Molecular Electronics and Technology:
Some proposed distinctions and terms
Originated from neXus
Third International Symposium
on Molecular Electronic Devices
6 - 8 October 1986
"Molecular electronics" spans several broad fields; it overlaps with
several more. The paper titles in this conference show the great
diversity of phenomena being studied and applications being
contemplated. To facilitate communication within our emerging
research community, it seems useful to draw some distinctions and to
suggest terms to use when the distinctions prove useful.

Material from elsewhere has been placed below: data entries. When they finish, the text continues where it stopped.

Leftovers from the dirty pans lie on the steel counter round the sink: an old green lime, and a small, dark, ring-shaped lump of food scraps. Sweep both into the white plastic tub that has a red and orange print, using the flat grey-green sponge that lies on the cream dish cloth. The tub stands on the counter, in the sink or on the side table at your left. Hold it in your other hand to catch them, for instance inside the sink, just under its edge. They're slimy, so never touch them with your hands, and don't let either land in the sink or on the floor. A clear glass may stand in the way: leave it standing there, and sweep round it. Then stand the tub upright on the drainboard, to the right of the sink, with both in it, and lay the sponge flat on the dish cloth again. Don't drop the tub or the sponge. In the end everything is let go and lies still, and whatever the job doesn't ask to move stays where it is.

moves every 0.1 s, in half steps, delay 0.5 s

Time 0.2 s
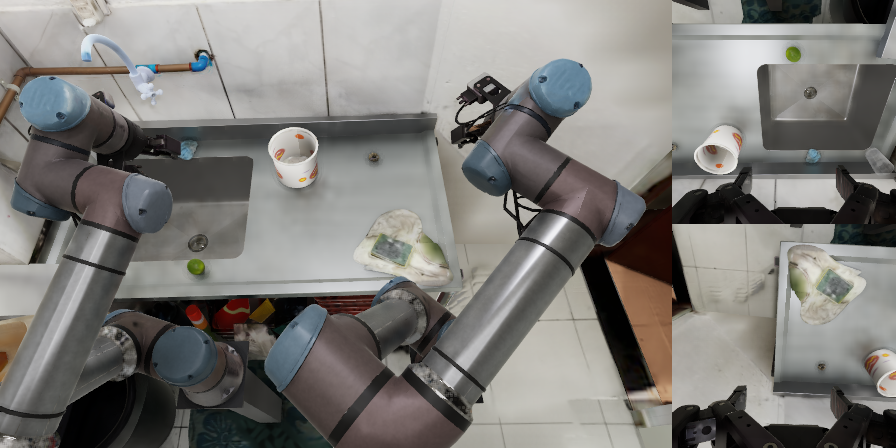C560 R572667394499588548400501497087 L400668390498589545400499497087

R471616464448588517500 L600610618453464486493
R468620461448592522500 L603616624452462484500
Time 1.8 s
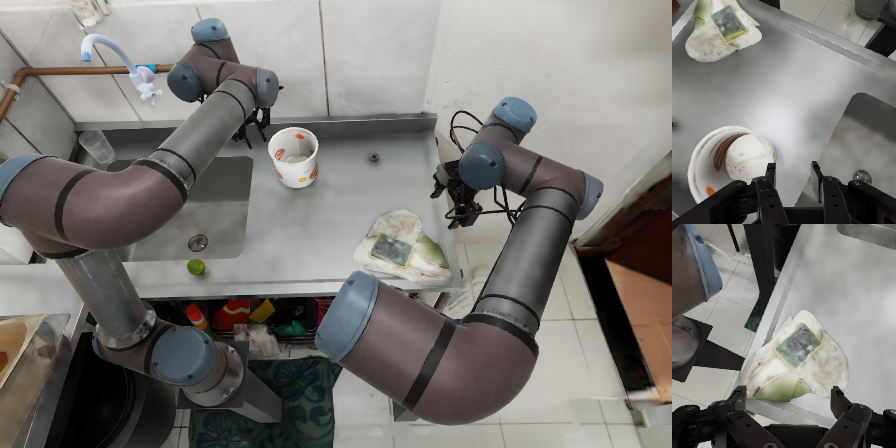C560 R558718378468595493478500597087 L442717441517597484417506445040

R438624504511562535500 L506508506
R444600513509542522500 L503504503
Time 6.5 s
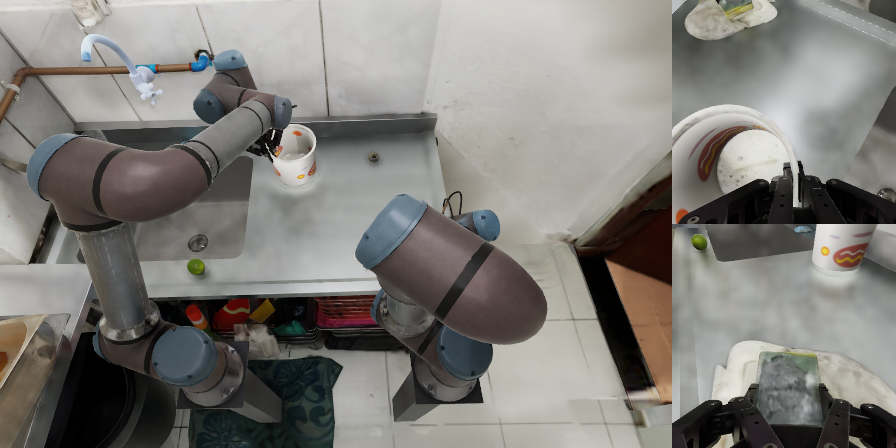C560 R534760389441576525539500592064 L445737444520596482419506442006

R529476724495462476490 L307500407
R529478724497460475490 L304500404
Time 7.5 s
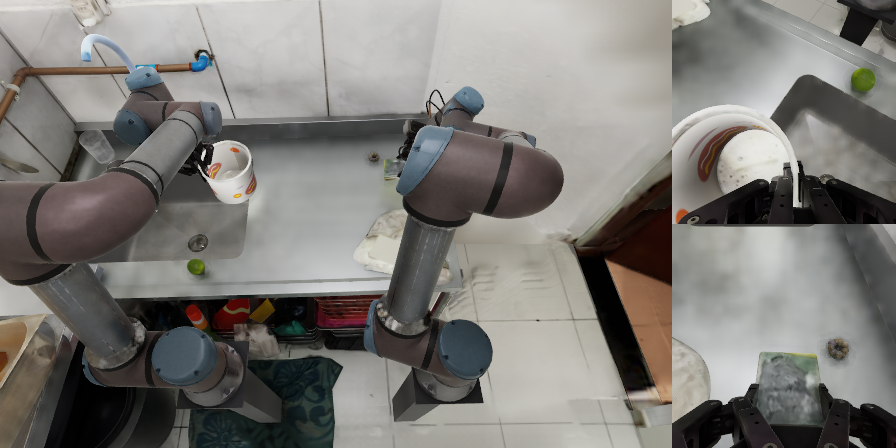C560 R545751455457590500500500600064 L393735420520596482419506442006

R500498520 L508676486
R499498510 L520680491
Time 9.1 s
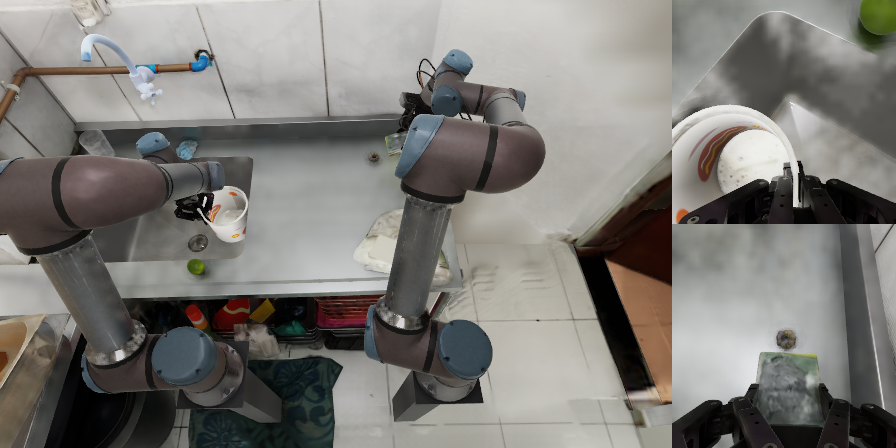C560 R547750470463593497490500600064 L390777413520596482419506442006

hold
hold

The field of molecular electronics covers everything from the
development of optical discs based on films of bistable biomolecules
to the conceptual design of computers based on molecular wires and
switches. It seems important to distinguish between systems based on
the bulk properties of aggregates of molecular devices, on the one
hand, and systems based on the connection of molecular devices to form
molecular-scale circuits, on the other. Both of these need to be
distinguished from proposed computational systems based on patterns of
diffusing, reacting chemicals, and from those based on living cells.
Hence the following suggested terms and definitions:
Molecular electronics proper
Molecular electronic materials research: The study, design, and
synthesis of molecules which, when aggregated, yield materials and
films having such useful properties as bistability, nonlinearity, or
transduction abilities in the optical or electronic domains.
Molecular computation research: The study, design, and construction of
signal-processing systems having distinct, atomically-defined
components of molecular size. Projected products include molecular
circuits, memory arrays, and computers. (Some proposals for molecular
computation are based on molecular machines rather than on molecular
Biochip research: A subset of molecular computation research in which
the atomically-defined components are of biological origin.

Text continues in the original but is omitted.